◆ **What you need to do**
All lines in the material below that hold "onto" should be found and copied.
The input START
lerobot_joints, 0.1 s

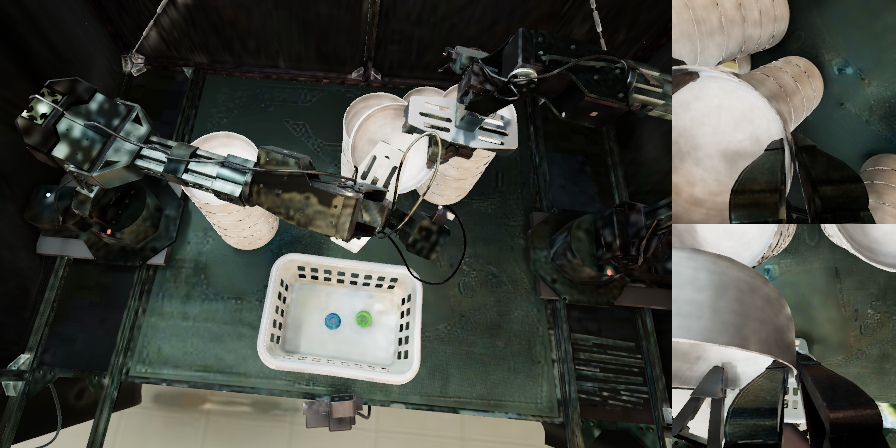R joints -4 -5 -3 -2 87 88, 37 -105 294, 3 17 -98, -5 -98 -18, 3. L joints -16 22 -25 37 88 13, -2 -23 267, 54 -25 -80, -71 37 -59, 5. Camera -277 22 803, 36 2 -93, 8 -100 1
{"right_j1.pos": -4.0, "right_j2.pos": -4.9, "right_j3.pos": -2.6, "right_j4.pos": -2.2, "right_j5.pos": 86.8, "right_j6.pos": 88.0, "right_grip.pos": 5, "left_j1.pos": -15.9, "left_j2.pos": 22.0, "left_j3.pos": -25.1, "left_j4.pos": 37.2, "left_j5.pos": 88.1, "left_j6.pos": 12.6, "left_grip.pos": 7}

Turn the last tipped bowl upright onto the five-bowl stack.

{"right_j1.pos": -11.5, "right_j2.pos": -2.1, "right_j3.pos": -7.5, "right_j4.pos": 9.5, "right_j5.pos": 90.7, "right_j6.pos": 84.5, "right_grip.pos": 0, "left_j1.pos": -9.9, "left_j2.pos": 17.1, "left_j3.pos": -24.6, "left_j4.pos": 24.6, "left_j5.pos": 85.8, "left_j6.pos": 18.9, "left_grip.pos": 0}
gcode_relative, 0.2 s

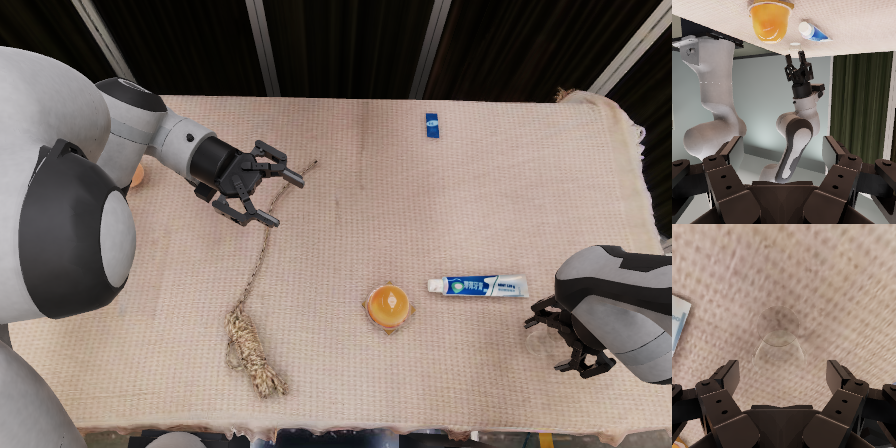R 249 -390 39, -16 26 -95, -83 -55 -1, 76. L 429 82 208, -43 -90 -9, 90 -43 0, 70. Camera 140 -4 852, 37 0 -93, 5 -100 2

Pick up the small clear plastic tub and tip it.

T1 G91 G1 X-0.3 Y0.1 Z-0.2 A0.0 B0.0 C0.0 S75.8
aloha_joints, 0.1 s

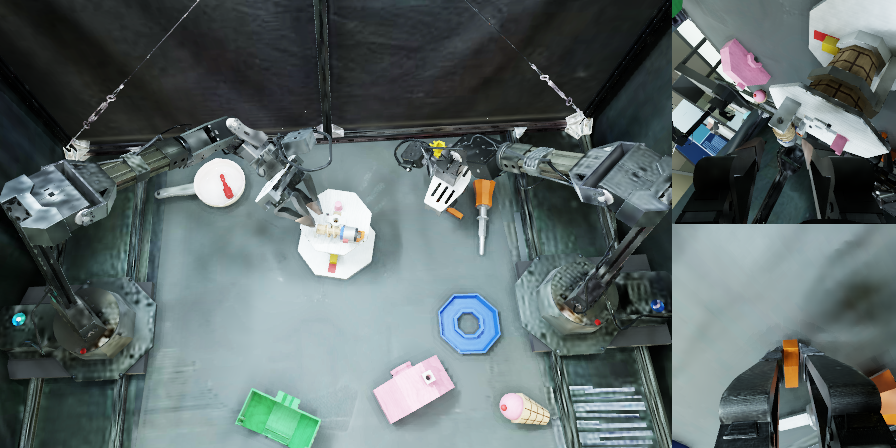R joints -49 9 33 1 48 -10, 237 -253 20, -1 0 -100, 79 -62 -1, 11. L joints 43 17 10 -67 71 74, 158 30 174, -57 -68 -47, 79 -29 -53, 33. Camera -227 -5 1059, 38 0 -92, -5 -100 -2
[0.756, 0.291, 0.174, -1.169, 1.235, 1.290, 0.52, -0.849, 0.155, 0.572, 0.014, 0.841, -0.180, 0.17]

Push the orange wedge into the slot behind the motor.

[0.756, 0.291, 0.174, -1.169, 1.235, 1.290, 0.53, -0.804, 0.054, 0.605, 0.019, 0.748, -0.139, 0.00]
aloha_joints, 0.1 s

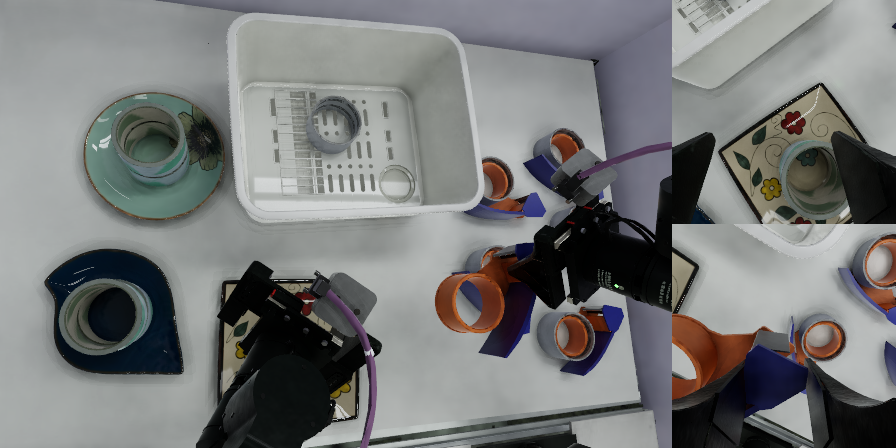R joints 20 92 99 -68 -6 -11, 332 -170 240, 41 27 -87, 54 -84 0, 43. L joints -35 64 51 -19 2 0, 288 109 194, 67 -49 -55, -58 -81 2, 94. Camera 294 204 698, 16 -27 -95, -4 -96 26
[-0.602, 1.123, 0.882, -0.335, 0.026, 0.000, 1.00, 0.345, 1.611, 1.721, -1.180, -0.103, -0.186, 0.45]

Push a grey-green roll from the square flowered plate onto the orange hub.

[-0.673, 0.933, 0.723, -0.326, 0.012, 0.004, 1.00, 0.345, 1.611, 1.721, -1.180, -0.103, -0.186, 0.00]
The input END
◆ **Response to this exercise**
Turn the last tipped bowl upright onto the five-bowl stack.
Push a grey-green roll from the square flowered plate onto the orange hub.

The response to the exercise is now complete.